Finding the distance between a point and a plane in three-dimensional geometry can be tackled using a specific formula. This formula originates from principles in vector mathematics and helps quantify how far separated two entities (a point and a plane) are in space.

• Consider a plane defined by the equation \(ax + by + cz + d = 0\).
• A point in 3D space is given by \((x_0, y_0, z_0)\).
• The distance \(D\) from this point to the plane is calculated using

\[D = \frac{|ax_0 + by_0 + cz_0 + d|}{\sqrt{a^2 + b^2 + c^2}}\]
The formula is derived by considering the plane's normal vector and how it projects perpendicularly to the point, allowing for an accurate linear measurement of distance. This approach ensures precision, as we're assessing the shortest path in the direction orthogonal to the plane, much like dropping a 'perpendicular' from the point to the surface.

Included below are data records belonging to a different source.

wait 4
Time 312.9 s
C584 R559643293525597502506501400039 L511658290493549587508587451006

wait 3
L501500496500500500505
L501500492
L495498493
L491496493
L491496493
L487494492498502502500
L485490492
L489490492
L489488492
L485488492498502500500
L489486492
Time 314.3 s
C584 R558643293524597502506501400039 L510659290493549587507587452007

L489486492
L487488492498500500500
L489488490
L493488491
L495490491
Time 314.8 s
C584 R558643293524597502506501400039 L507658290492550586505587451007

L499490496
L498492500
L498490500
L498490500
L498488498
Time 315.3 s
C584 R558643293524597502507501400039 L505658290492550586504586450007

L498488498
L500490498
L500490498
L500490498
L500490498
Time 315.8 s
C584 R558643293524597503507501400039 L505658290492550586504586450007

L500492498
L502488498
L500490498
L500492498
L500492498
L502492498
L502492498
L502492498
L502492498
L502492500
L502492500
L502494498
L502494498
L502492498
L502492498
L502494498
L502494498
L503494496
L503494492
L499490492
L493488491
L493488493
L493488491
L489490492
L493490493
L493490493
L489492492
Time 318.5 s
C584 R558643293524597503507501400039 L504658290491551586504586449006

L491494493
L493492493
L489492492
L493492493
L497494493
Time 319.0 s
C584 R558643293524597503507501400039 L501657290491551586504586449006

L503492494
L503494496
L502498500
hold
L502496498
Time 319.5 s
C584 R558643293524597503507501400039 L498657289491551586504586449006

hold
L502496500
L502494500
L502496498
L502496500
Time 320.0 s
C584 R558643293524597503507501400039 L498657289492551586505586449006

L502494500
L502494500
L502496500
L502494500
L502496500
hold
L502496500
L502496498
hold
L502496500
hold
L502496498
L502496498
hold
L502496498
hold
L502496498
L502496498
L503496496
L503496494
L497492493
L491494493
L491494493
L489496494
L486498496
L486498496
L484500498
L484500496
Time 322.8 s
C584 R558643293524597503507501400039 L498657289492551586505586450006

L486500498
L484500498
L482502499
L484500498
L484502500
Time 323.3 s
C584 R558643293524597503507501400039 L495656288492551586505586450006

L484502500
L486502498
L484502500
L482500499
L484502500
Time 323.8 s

Using the distance formula requires careful substitution and arithmetic to ensure accuracy. Let's break down the calculation process using an example with actual numbers to understand each part of the formula:

• Suppose our point \((x_0, y_0, z_0)\) is (1, 5, -4), and the plane is defined by \(3x - y + 2z = 6\).
• First, identify the coefficients \(a=3\), \(b=-1\), \(c=2\), and constant \(d = -6\) (note that the plane equation is rewritten for standard form).
• Substitute these values into the distance formula:

\[D = \frac{|3(1) + (-1)(5) + 2(-4) + (-6)|}{\sqrt{3^2 + (-1)^2 + 2^2}}\]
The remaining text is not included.